Marché : trompe-l’œil

June 2025 | PERSPECTIVES

Sous des airs d’accalmie, l’économie mondiale reste sur une ligne de crête. Si la croissance ralentit sans véritables heurts, que l’inflation se stabilise et que les banques centrales amorcent un assouplissement progressif, le fond du décor demeure fragile. Secouée par une série de chocs, pandémie, guerre, choc énergétique, inflation, la mécanique globale peine à retrouver un équilibre durable.

Plus que jamais, ce sont les dynamiques politiques et géopolitiques qui dictent le tempo des marchés.

Trajectoires régionales divergentes

Aux États-Unis, la croissance serait-elle sous perfusion technologique ? Les signaux macroéconomiques restent ambivalents : croissance en repli, marché de l’emploi qui fléchit, consommation en ralentissement. L’inflation demeure élevée, bien que sous contrôle, tandis que le déficit budgétaire atteint des sommets. La perte du triple A par Moody’s souligne les craintes que suscite cette évolution. Et pourtant, les marchés tiennent. Portés par la technologie et l’euphorie autour de l’IA, les indices progressent. Mais cette dynamique repose sur un équilibre instable : plus de 40 % de l’épargne des ménages est investie en actions. Une correction brutale pourrait avoir un impact politique sensible, notamment pour Donald Trump, dans la perspective de futures élections.

En Europe, la conjoncture parait fragile, mais le terrain fertile. La BCE a engagé un cycle de baisse des taux, soutenue par une désinflation marquée. La reprise reste poussive, mais des signes de stabilisation se confirment : recul des prix de l’énergie, maîtrise budgétaire relative, malgré des situations toujours préoccupantes, particulièrement en France, et résultats d’entreprises globalement résilients.

Les grands projets structurants, notamment dans l’énergie ou la défense, peinent encore à se concrétiser. Mais le changement de cap budgétaire en Allemagne et le plan européen de €800 milliards pourraient être des soutiens à moyen terme.

En Chine, le modèle est en transition. Croissance ralentie, indices PMI faibles, inflation quasi nulle : les moteurs traditionnels de l’économie tournent au ralenti. Le secteur immobilier reste en difficulté malgré des mesures de relance. Pékin se tourne vers des secteurs stratégiques (intelligence artificielle, relocalisation industrielle, technologies de rupture, etc.). Mais la transformation du modèle prendra du temps, et la confiance du secteur privé reste fragile.

Déconnexion partielle des marchés

Les marchés financiers se déconnectent partiellement de ces fondamentaux. Les flux passifs, les politiques budgétaires expansionnistes et la (sur)liquidité mondiale continuent de soutenir les valorisations.

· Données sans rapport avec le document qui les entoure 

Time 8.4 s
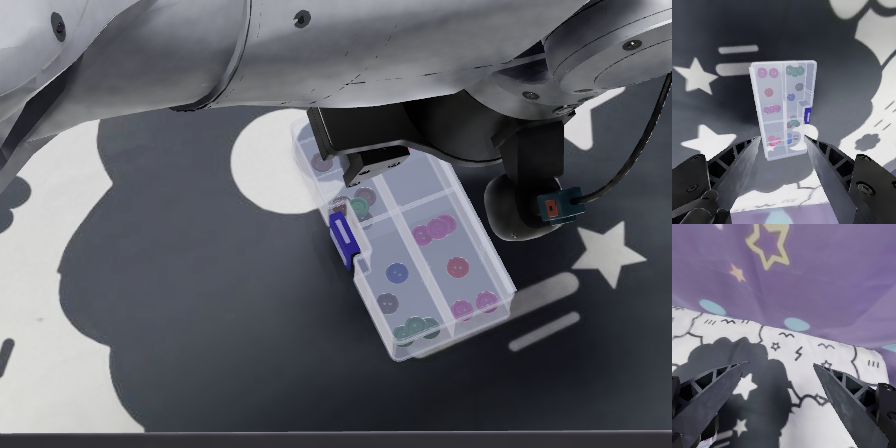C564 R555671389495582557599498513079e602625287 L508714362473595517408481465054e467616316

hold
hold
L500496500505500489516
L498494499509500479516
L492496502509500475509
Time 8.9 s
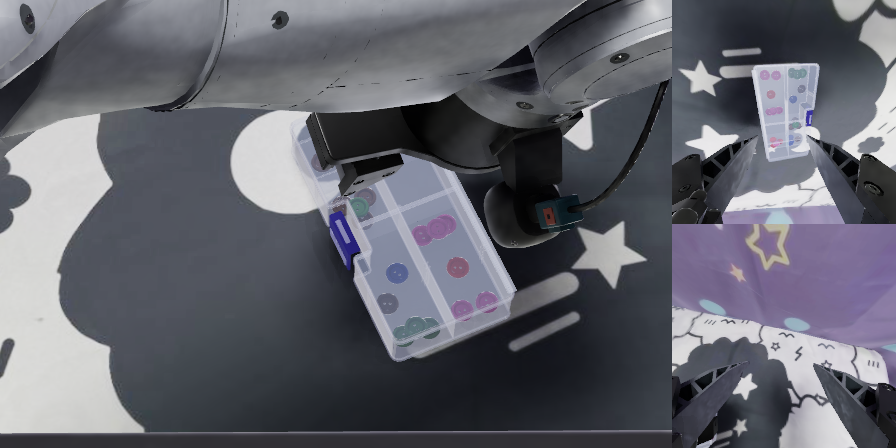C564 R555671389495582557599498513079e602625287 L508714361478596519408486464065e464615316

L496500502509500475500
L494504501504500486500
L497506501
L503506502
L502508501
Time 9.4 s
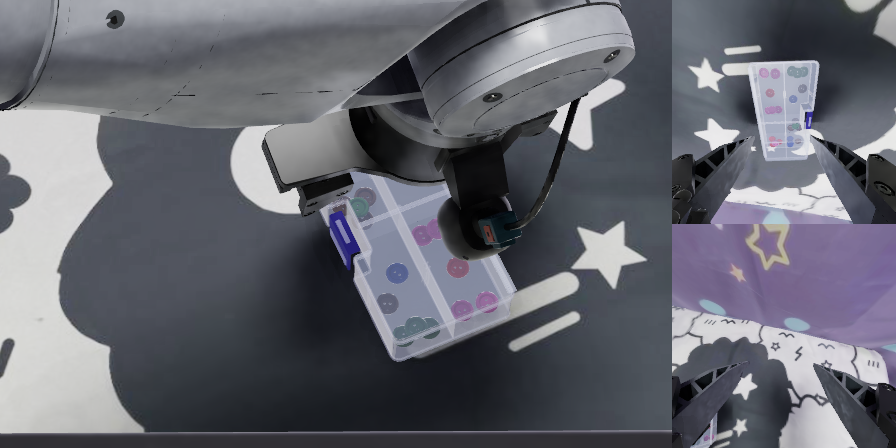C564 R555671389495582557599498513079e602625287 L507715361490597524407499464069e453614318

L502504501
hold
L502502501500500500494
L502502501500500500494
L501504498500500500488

Les actions se stabilisent autour de grandes thématiques, tech, infrastructures, défense, mais les marges de progression semblent étroites.

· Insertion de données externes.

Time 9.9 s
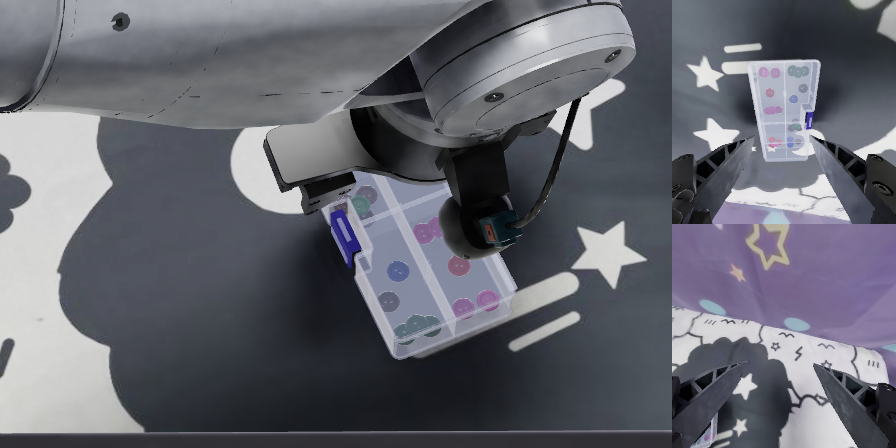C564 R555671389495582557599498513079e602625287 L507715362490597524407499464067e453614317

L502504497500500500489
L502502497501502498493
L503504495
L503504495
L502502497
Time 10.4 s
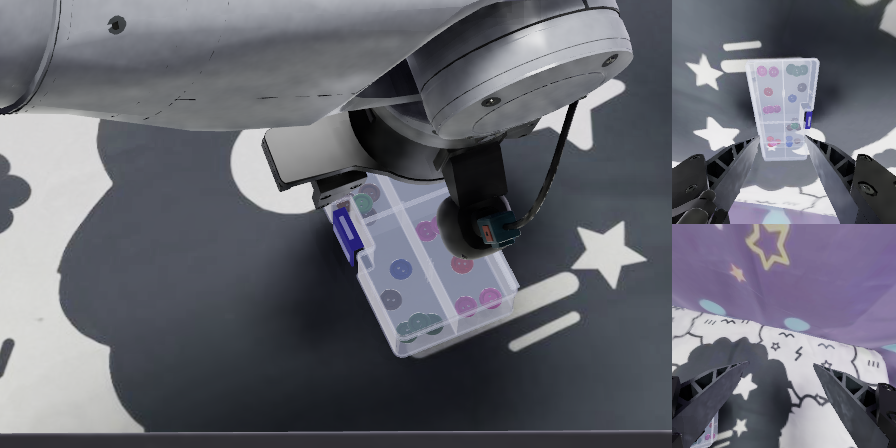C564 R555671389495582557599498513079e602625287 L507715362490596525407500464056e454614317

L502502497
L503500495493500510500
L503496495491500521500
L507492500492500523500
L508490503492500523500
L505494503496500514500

Sur le marché obligataire, la volatilité persiste sur les maturités longues. Elle reflète une reconfiguration des flux d’épargne mondiaux, dopée par les besoins massifs de financement liés aux transitions énergétique, technologique et démographique.

Conclusion et perspectives d’investissement

L’économie mondiale entre dans une phase d’ajustement stratégique profond. La transition climatique, les tensions géopolitiques, le vieillissement démographique et l’accélération technologique ne sont plus des tendances émergentes. Elles redéfinissent les équilibres économiques et financiers.

L’incertitude est devenue structurelle. Les repères traditionnels s’effritent. Pour les investisseurs, le défi est désormais d’adopter une approche souple, fondée sur des convictions de long terme et une lecture transversale des risques.

Quelques clés de réflexion pour l’investisseur de long terme :

  1. Diversification : au-delà des zones traditionnelles, intégrer les marchés émergents, les actifs privés et les actifs réels.
  2. Technologie & IA : incontournables, il convient cependant de surveiller les valorisations.
  3. Vieillissement de la population et transition énergétique : thématiques de fond, soutenues par les flux d’investissement et les États.
  4. Chine : cibler les secteurs stratégiques à potentiel, tout en gérant le risque politique.
  5. Obligataire : retour d’intérêt sur les dettes souveraines de qualité, à duration maîtrisée.

L’ensemble de cette réflexion doit, bien sûr, s’inscrire dans un cadre de durabilité que les coups de boutoirs américains ne devraient pas remettre en cause sur le long terme.